Indian relations sour, guns are drawn
(Amasa Pegleg Everett)
Amasa Pegleg Everett, on his homestead on the east side of the Baker river, circa the turn of the 20th century

      When Amasa Everett staked his claim on the east side of the Baker river in 1875, he had to wait until surveyors worked upriver to that point before he could apply for a homestead patent. Everett and Rowley were the first whites to settle permanently at a site anywhere above Lyman on the Skagit river. When Indian agent John P. McGlinn visited the Baker river area in the spring of 1876, he found that five young men had taken claims at the junction of the rivers; besides Everett; he remembered only men named Cobb [probably Willard] and Sanger. McGlinn noted in an essay in the book, Skagit Settlers, that shortly after they all located their claims, "Indians were jealous of this advance guard of civilization, became insolent." In Otto Klement's memoirs from the 1920s, he recalls that Indian troubles began on the Skagit in June 1877 when a thousand Indians in 200 canoes appeared at foot of jam at Mount Vernon on their way upriver. They appeared to settlers as being sullen and observers thought they moving plunder as they spent an entire day and night portaging around the logjam north of town." Messengers were sent to settlements with dire warnings because Indians carried with them kegs of gunpowder and all the buckshot, lead and firearms available at the LaConner trading post on the way up. Robert Pringle, a Civil War veteran who homesteaded near future-Clear Lake, commanded a volunteer military force to chase the Indians upriver. But Klement, who was cruising timber in the upper valley at the time, intercepted the observers sent first to keep an eye on the Indians — John Osgoodby, Abner Corell and Bill Miller. Klement and others told the observers and Pringle that the whole trip by the Indians had to do with fishing upriver and had been blown all out of proportion. The settlers went back home and when the scouts asked for pay that was supposed to come from a collection of the settlers, Pringle smiled and told them he had spent it on entertaining the "troops" after hostilities ended.

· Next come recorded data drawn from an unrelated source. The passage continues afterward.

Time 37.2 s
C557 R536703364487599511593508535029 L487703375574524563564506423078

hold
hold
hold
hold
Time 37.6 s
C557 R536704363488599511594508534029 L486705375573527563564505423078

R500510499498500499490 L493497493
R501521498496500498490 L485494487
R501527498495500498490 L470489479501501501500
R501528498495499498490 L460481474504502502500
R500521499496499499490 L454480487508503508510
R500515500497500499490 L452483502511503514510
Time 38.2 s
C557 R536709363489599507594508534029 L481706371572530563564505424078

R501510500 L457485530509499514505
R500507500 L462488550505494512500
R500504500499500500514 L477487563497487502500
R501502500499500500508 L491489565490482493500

      That was hardly, however, the end of the "Indian Problem" upriver. As Birdsey Minkler, Karl von Pressentin, John Grandy and August Kemmerich settled in 1877-78 the area soon known as Birdsview, and others followed, surveyors were sure to be close behind them. Skagit tribes were generally peaceful and friendly to the white settlers. The lower Skagit Indian groups signed the 1855 Point Elliott treaty that ceded land and allowed for reservations, but the Upper Skagits insisted that their representative did not sign the treaty. They claimed that they had not ceded their land by any lawful treaty and had never been compensated. Family groups of the Upper Skagits had established camps and fishing grounds all along the north shore of the Skagit for centuries. They were especially upset with Birdsey Minkler's settlement on a campsite on the north bank and they were successful years later in challenging his ownership to it. But for the period preceding the Ruby Creek gold excitement of 1880, they bided their time. Another uprising was rumored in 1879 when some white settlers said their Indian wives told them that an attack was imminent. Settlers slept in woods for a few nights, just in case, but the rumors turned out to be baseless.
      The few references to subsequent dustups were written years later and some dates and situations were confused and garbled by either the storyteller or the recorder. Matters came to a head after a few thousand miners and prospectors invaded the Cascade foothills 20-50 miles east of Concrete in 1880, after the initial discoveries of placer gold were revealed in the Seattle press. By 1881, surveyors were making their way upriver and Indians saw that as preliminary to giving title of disputed lands to whites.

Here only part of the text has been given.